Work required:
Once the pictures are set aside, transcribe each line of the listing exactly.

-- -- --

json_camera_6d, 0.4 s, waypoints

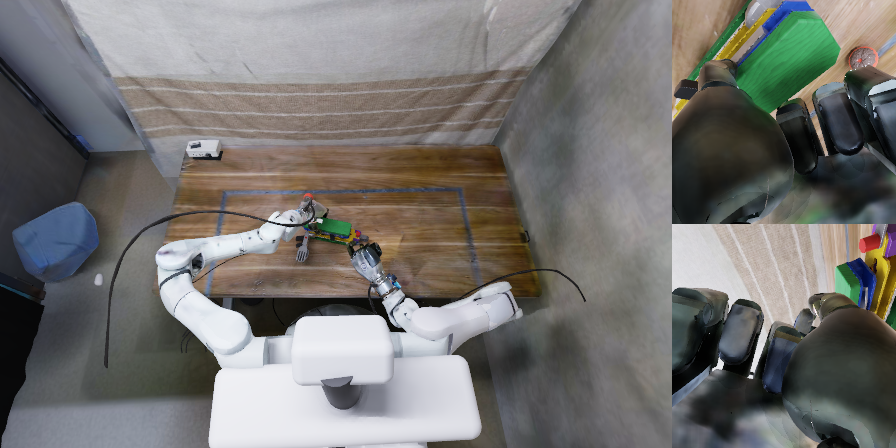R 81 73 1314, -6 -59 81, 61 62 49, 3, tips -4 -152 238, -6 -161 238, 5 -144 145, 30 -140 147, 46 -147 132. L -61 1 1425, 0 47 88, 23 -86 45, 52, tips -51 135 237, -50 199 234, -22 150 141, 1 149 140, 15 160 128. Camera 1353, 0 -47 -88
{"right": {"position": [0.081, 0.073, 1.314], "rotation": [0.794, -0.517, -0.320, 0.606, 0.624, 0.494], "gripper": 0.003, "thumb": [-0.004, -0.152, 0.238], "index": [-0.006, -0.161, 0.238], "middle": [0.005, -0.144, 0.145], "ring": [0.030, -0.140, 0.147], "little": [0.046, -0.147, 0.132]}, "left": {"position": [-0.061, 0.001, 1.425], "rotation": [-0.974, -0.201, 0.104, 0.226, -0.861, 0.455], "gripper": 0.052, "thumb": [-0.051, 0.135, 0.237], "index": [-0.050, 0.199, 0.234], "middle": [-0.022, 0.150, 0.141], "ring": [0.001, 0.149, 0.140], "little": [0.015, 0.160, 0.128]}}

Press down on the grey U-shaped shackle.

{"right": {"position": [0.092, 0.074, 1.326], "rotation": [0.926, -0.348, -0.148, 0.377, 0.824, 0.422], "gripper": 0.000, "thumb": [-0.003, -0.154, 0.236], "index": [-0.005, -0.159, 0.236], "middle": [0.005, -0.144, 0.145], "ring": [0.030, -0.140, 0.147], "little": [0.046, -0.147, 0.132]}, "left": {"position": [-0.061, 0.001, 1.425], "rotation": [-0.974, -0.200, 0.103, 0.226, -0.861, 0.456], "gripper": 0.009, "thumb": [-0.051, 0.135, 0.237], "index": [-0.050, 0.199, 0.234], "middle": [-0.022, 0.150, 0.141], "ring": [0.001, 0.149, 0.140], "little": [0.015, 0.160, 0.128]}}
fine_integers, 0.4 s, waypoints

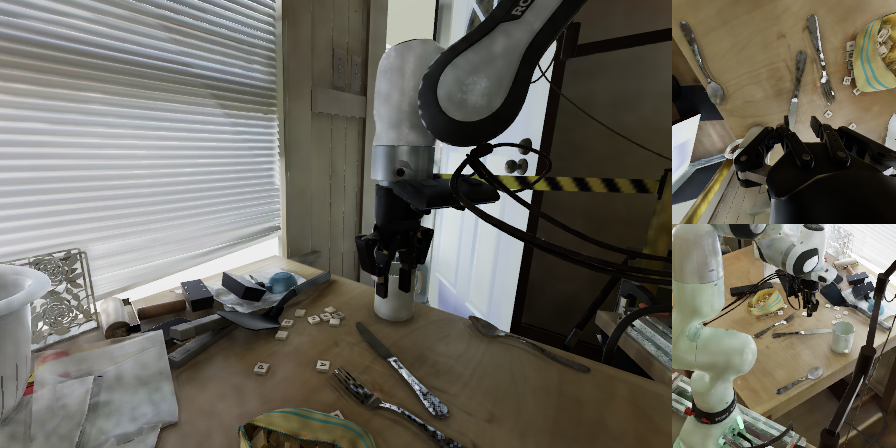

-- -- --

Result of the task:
json_camera_6d, 0.4 s, waypoints

R 81 73 1314, -6 -59 81, 61 62 49, 3, tips -4 -152 238, -6 -161 238, 5 -144 145, 30 -140 147, 46 -147 132. L -61 1 1425, 0 47 88, 23 -86 45, 52, tips -51 135 237, -50 199 234, -22 150 141, 1 149 140, 15 160 128. Camera 1353, 0 -47 -88
{"right": {"position": [0.081, 0.073, 1.314], "rotation": [0.794, -0.517, -0.320, 0.606, 0.624, 0.494], "gripper": 0.003, "thumb": [-0.004, -0.152, 0.238], "index": [-0.006, -0.161, 0.238], "middle": [0.005, -0.144, 0.145], "ring": [0.030, -0.140, 0.147], "little": [0.046, -0.147, 0.132]}, "left": {"position": [-0.061, 0.001, 1.425], "rotation": [-0.974, -0.201, 0.104, 0.226, -0.861, 0.455], "gripper": 0.052, "thumb": [-0.051, 0.135, 0.237], "index": [-0.050, 0.199, 0.234], "middle": [-0.022, 0.150, 0.141], "ring": [0.001, 0.149, 0.140], "little": [0.015, 0.160, 0.128]}}

Press down on the grey U-shaped shackle.

{"right": {"position": [0.092, 0.074, 1.326], "rotation": [0.926, -0.348, -0.148, 0.377, 0.824, 0.422], "gripper": 0.000, "thumb": [-0.003, -0.154, 0.236], "index": [-0.005, -0.159, 0.236], "middle": [0.005, -0.144, 0.145], "ring": [0.030, -0.140, 0.147], "little": [0.046, -0.147, 0.132]}, "left": {"position": [-0.061, 0.001, 1.425], "rotation": [-0.974, -0.200, 0.103, 0.226, -0.861, 0.456], "gripper": 0.009, "thumb": [-0.051, 0.135, 0.237], "index": [-0.050, 0.199, 0.234], "middle": [-0.022, 0.150, 0.141], "ring": [0.001, 0.149, 0.140], "little": [0.015, 0.160, 0.128]}}
fine_integers, 0.4 s, waypoints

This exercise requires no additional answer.